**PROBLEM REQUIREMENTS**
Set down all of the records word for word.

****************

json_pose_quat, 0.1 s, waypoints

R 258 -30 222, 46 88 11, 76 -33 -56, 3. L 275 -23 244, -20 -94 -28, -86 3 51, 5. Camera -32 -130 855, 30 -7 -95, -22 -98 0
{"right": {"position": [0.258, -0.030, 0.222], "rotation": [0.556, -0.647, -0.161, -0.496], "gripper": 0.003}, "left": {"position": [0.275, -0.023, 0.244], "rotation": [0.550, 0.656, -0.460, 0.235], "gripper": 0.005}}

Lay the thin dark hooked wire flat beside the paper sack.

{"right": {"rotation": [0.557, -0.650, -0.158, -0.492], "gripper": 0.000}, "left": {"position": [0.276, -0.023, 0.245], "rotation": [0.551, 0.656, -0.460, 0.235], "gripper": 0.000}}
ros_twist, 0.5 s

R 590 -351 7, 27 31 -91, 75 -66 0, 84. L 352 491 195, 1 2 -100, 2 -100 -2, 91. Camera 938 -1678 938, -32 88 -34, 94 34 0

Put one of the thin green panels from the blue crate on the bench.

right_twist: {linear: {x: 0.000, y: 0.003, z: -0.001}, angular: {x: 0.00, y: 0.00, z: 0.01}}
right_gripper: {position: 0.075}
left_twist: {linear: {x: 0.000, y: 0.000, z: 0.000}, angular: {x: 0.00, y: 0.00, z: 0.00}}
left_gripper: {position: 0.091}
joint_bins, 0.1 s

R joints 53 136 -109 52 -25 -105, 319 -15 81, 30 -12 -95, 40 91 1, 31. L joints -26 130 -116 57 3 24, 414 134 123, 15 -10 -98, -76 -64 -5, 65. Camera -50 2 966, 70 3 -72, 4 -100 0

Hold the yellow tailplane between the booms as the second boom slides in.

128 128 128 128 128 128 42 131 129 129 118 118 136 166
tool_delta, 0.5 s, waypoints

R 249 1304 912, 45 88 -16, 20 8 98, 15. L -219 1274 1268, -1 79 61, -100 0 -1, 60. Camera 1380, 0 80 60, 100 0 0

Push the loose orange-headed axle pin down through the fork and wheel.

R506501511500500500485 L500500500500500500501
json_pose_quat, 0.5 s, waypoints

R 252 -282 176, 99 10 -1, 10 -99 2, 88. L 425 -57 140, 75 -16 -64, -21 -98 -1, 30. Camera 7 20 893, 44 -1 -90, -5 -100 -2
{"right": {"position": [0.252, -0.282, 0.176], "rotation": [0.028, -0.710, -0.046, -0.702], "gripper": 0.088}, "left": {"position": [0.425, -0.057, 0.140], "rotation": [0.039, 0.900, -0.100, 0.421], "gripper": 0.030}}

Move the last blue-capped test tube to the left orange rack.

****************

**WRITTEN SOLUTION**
json_pose_quat, 0.1 s, waypoints

R 258 -30 222, 46 88 11, 76 -33 -56, 3. L 275 -23 244, -20 -94 -28, -86 3 51, 5. Camera -32 -130 855, 30 -7 -95, -22 -98 0
{"right": {"position": [0.258, -0.030, 0.222], "rotation": [0.556, -0.647, -0.161, -0.496], "gripper": 0.003}, "left": {"position": [0.275, -0.023, 0.244], "rotation": [0.550, 0.656, -0.460, 0.235], "gripper": 0.005}}

Lay the thin dark hooked wire flat beside the paper sack.

{"right": {"rotation": [0.557, -0.650, -0.158, -0.492], "gripper": 0.000}, "left": {"position": [0.276, -0.023, 0.245], "rotation": [0.551, 0.656, -0.460, 0.235], "gripper": 0.000}}
ros_twist, 0.5 s

R 590 -351 7, 27 31 -91, 75 -66 0, 84. L 352 491 195, 1 2 -100, 2 -100 -2, 91. Camera 938 -1678 938, -32 88 -34, 94 34 0

Put one of the thin green panels from the blue crate on the bench.

right_twist: {linear: {x: 0.000, y: 0.003, z: -0.001}, angular: {x: 0.00, y: 0.00, z: 0.01}}
right_gripper: {position: 0.075}
left_twist: {linear: {x: 0.000, y: 0.000, z: 0.000}, angular: {x: 0.00, y: 0.00, z: 0.00}}
left_gripper: {position: 0.091}
joint_bins, 0.1 s

R joints 53 136 -109 52 -25 -105, 319 -15 81, 30 -12 -95, 40 91 1, 31. L joints -26 130 -116 57 3 24, 414 134 123, 15 -10 -98, -76 -64 -5, 65. Camera -50 2 966, 70 3 -72, 4 -100 0

Hold the yellow tailplane between the booms as the second boom slides in.

128 128 128 128 128 128 42 131 129 129 118 118 136 166
tool_delta, 0.5 s, waypoints

R 249 1304 912, 45 88 -16, 20 8 98, 15. L -219 1274 1268, -1 79 61, -100 0 -1, 60. Camera 1380, 0 80 60, 100 0 0

Push the loose orange-headed axle pin down through the fork and wheel.

R506501511500500500485 L500500500500500500501
json_pose_quat, 0.5 s, waypoints

R 252 -282 176, 99 10 -1, 10 -99 2, 88. L 425 -57 140, 75 -16 -64, -21 -98 -1, 30. Camera 7 20 893, 44 -1 -90, -5 -100 -2
{"right": {"position": [0.252, -0.282, 0.176], "rotation": [0.028, -0.710, -0.046, -0.702], "gripper": 0.088}, "left": {"position": [0.425, -0.057, 0.140], "rotation": [0.039, 0.900, -0.100, 0.421], "gripper": 0.030}}

Move the last blue-capped test tube to the left orange rack.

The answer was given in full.